We're trying to find a basis to span P5, so it makes sense to start with the straightforward (1,x,x^2,x^3,x^4,x^5). 1 is even, and choosing that for the first vector is going to produce a basis which alternates between even and odd functions.
Since the inner product must be zero, it follows that the integrals of each v[j] must be identically zero. This isn't useful for discovery, really, but makes for a good check that you haven't mangled the symbols during the manipulation.
Similarly, as we begin calculating, we discover there are lots of π's about. The check here is that each term in v[j] must be proportional to x^mπ^n, where j = m+n. This means that, in practice, you can throw the π's away when calculating, and stick them in at the end.
What finally gave me control of discovery was to precalculate, for each v[j], the constant that sits out in front of it.
(B[j]^-2)
= A[j](n)
Again, the π's will take care of themselves, so you can instead write
B[j]^2 = π^(2j+1) B'[j]^2
A[j](n) = π^(n-j) A'[j]
but I admit that in my notes I kept the π's around as a security blanket.

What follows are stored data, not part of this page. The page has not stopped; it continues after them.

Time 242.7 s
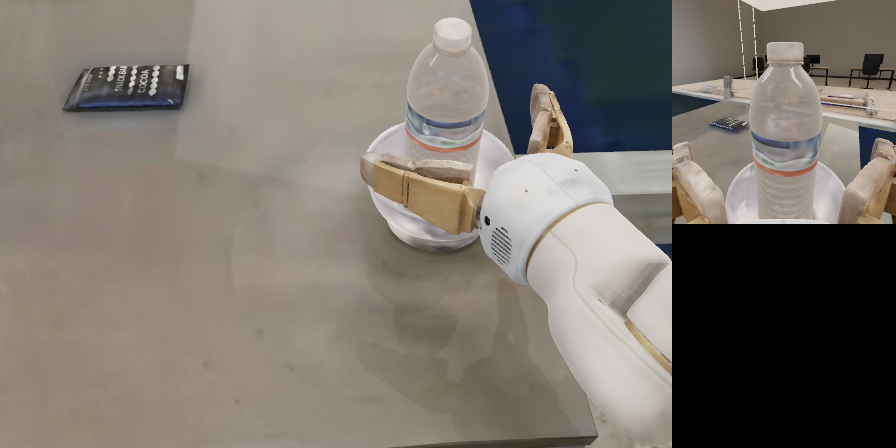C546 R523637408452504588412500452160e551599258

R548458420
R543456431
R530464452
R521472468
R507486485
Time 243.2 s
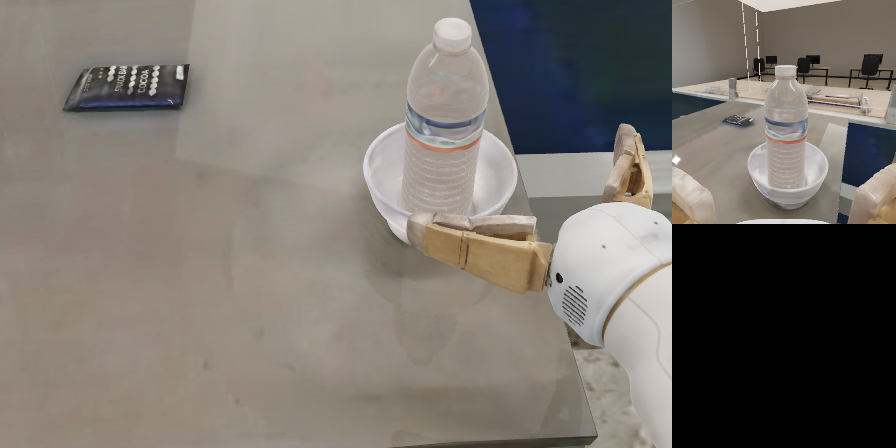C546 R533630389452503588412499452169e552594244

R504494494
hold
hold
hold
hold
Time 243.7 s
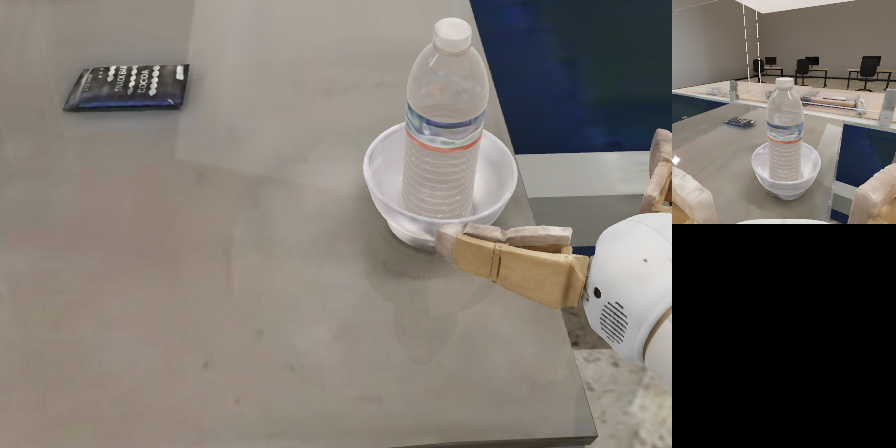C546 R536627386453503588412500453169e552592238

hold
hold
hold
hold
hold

With these tools at the ready, the caculation is fairly straightforward
v[n] = x^n - sum( A[j](n)v[j] )
where j ranges over each of the integers smaller than n with the same parity.
Now you can, if you are so inclined, simplify at this point, expressing v[n] as a conventional polynomial. For example, if n = 4
v[4]
= x^4 - sum( A[j](4)v[j] )
= x^4 - A[2](4)v[2] - A[0](4)v[0]
= x^4 - A[2](4)(x^2-A[0](2)v[0]) - A[0](4)v[0]
= x^4 - A[2](4)x^2 + (A[2](4)A[0](2) - A[0](4))v[0]
= x^4 - A[2](4)x^2 + (A[2](4)A[0](2) - A[0](4))
Perfectly valid, but not convenient to work with when you try to determine the norm.
Of course, I later discovered that there's a simply trick to finding the right B[j] values. Consider this expression: x^n - A[j](n)v[j] - A[k](n)v[k]
To find the norm, we square it, then take the integral. The square looks like
x^2n
-2 x^nA[j](n)v[j] + A[j](n)^2v[j]v[j]
-2 x^nA[k](n)v[k] + A[j](n)^2v[k]v[k]
+2 A[j](n)A[k](n)v[j]v[k]
and when we integrate, we get
(x^(2n+1))/(2n+1)
- 2A[j](n)<x^n,v[j]> + A[j](n)^2<v[j],v[j]>
- 2A[k](n)<x^n,v[k]> + A[j](n)^2<v[k],v[k]>
+2 A[j]A[k]<v[j],v[k]>
We've already evaluated those inner products. The last term vanishes, because v[j] and v[k] are orthogonal, and the others are part of the definition of A[j](n).
2 (π^(2n+1))/(2n+1)
- 2A[j](n)A[j](n)B[j]^2 + A[j](n)^2B[j]^2
- 2A[k](n)A[k](n)B[k]^2 + A[k](n)^2B[k]^2
In other words
B[n]^2 =2 (π^(2n+1))/(2n+1) - sum ( A[j](n)^2B[j]^2 )
From here, we can construct everything that we need.
Now, to solve the problem of sin(x), we'll need to calculate the appropriate inner products. We know that sin(x) is an odd function, which cuts away half of our worries. And because we are dealing with inner products, we can simply calculate in a convenient basis, then apply the transform above. So we look at , , .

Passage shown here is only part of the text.